Bucky comments on Laplace Approximation

Bucky 21 Jul 2019 20:46 UTC
1 point
Thanks for this sequence, I’ve read each post 3 or 4 times to try to properly get it.
Am I right in thinking that in order to replace $d P [θ] = d θ$ we not only require a uniform prior but also that $θ$ span unit volume?
- johnswentworth 21 Jul 2019 21:26 UTC
  4 points
  Parent
  Correct. In general, $d P [θ] = p [θ] d θ$ is the probability density of $θ$ , so if it’s uniform on a unit volume then $p [θ] = 1$ .
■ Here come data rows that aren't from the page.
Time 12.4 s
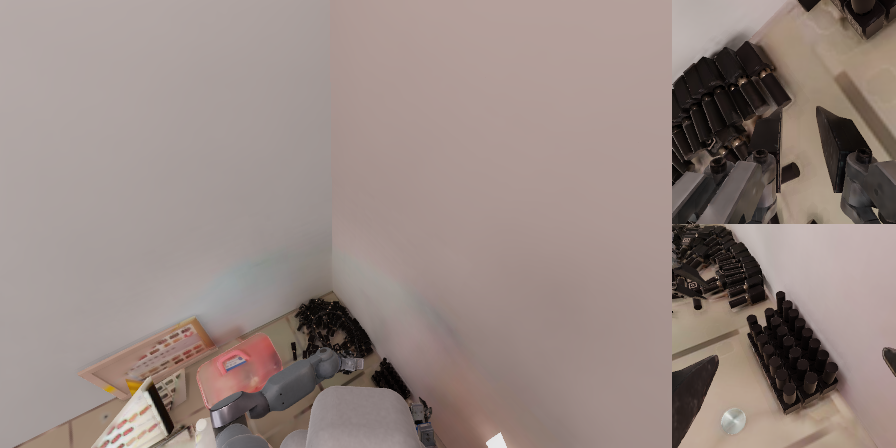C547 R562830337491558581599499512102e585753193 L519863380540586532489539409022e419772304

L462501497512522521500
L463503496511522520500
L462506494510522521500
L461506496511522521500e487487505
  The main advantage of this notation is that it’s parameterization-independent. For example: in a coin-flipping example, we could have a uniform prior over the frequency of heads $p_{H}$ , so $d P [p_{H}] = d p_{H}$ . But then, we could re-write that frequency in terms of the odds $o_{H} = \frac{p_{H}}{1 - p_{H}}$ , so we’d get $p_{H} = \frac{o_{H}}{1 + o_{H}}$ and
  $d P [o_{H}] = d P [p_{H}] = d p_{H} = d (\frac{o_{H}}{1 + o_{H}}) = \frac{d o_{H}}{(1 + o_{H})^{2}}$
  So the probability density $p [p_{H}] = 1$ is equivalent to the density $p [o_{H}] = \frac{1}{(1 + o_{H})^{2}}$ . (That first step, $d P [o_{H}] = d P [p_{H}]$ , is because these two variables contain exactly the same information in two different forms—that’s the parameterization independence. After that, it’s math: substitute and differentiate.)
  (Notice that the uniform prior on $p_{H}$ is not uniform over $o_{H}$ . This is one of the main reasons why “use a uniform prior” is not a good general-purpose rule for choosing priors: it depends on what parameters we choose. Cartesian and polar coordinate give different “uniform” priors.)
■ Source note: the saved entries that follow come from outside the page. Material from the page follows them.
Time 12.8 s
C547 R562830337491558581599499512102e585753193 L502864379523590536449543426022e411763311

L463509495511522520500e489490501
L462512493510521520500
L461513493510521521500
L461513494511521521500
  The moral of the story is that, when dealing with continuous probability densities, the fundamental “thing” is not the density function $p [θ]$ but the density times the differential $p [θ] d θ$ , which we call $d P [θ]$ . This is important mainly when changing coordinates: if we have some coordinate change $θ (ϕ)$ , then $p [θ (ϕ)] d θ (ϕ) = p [ϕ] d ϕ$ , but $p [θ (ϕ)] \neq p [ϕ]$ .
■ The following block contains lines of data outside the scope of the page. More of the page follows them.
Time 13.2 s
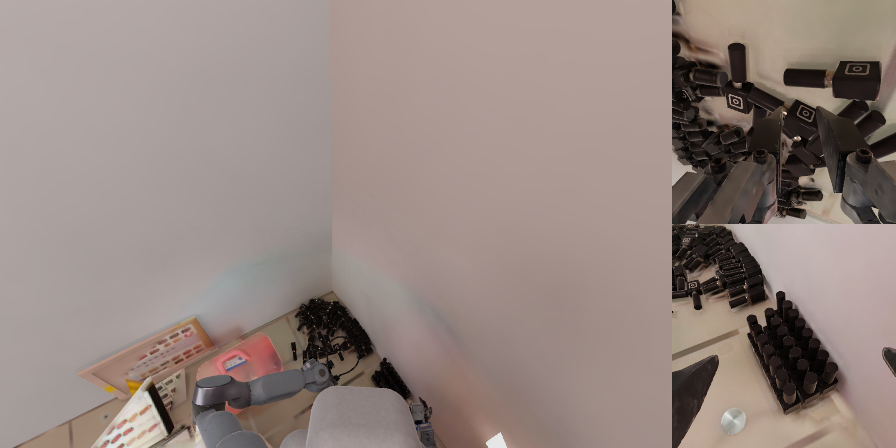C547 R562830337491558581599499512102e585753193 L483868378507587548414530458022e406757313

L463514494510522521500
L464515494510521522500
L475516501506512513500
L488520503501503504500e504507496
  If anybody wants an exercise with this: try transforming $\int_{θ} e^{P [d a t a | θ]} d P [θ] = \int_{θ} e^{P [d a t a | θ]} p [θ] d θ$ to a different coordinate system. Apply Laplace’ approximation in both systems, and confirm that they yield the same answer. (This should mainly involve applying the chain rule twice to the Hessian; if you get stuck, remember that $θ_{m a x}$ is a maximum point and consider what that implies.)